According to the results obtained in the present study, a large sample size was one of the prerequisites of bioequivalence studies with pharmacokinetic parameters of verapamil which is a drug with high hepatic clearance. In contrast, bioequivalence could be proved with a smaller sample size by analyzing metabolite pharmacokinetics. Hence, it was more economical, eligible and robust to choose metabolite parameters as alternative approach for bioequivalence studies. In a similar study, the bioequivalence of two oxcarbazepine oral formulations was studied through the simultaneous determination of oxcarbazepine and the active metabolite 10,11-dyhydro-10-hydroxy-carbamazepine derivative. The authors demonstrated the bioequivalence of two oxcarbazepine formulations from metabolite pharmacokinetic data of 12 healthy volunteers, whereas it was not possible to prove bioequivalent with parent drug parameters mainly because of higher intra-individual variability of oxcarbazepine than of its active metabolite (22).

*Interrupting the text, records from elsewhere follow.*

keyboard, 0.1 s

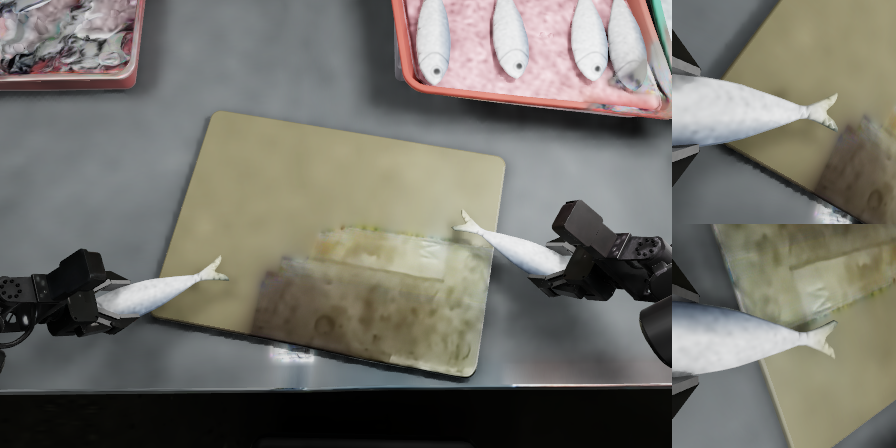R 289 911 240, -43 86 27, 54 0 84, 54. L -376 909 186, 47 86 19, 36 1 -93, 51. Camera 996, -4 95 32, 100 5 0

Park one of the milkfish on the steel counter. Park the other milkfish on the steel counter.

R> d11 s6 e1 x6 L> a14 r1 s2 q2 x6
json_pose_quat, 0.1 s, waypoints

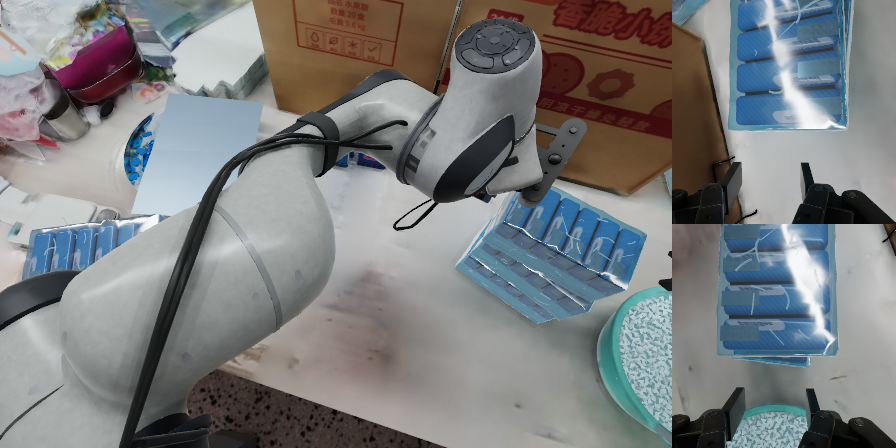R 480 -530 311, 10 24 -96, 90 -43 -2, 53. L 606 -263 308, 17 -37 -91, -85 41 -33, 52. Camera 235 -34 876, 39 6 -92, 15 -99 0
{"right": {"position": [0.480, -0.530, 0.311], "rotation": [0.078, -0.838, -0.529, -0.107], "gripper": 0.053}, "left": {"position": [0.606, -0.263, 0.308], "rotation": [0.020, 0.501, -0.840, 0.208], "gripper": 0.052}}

Another reason in our study that suggested norverapamil as an appropriate analyte for the assessment of bioequivalence is that total exposure of norverapamil substantially exceeded that of the parent compound (the verapamil AUC values of 442.2 ng.h.mL-1 and 460.6 ng.h.mL-1 for the test and reference products, respectively, versus the norverapamil AUC values of 773.1 ng.h.mL-1 and 823.0 ng.h.mL-1 for the test and reference products, respectively; P < 0.01). It worth to mention that based on the previous reports plasma levels of norverapamil were linearly related to those of the parent compound after various single oral doses of verapamil in normal subjects (23), which suggest linearity in drug conversion to the metabolite.

In conclusion, the role of metabolite in bioequivalence studies for drugs with highly variable drugs like verapamil should not be neglected. Less variable disposition of the metabolite than that of the parent compound was an important advantage for proving bioequivalence while preventing large number of subjects and producer risk.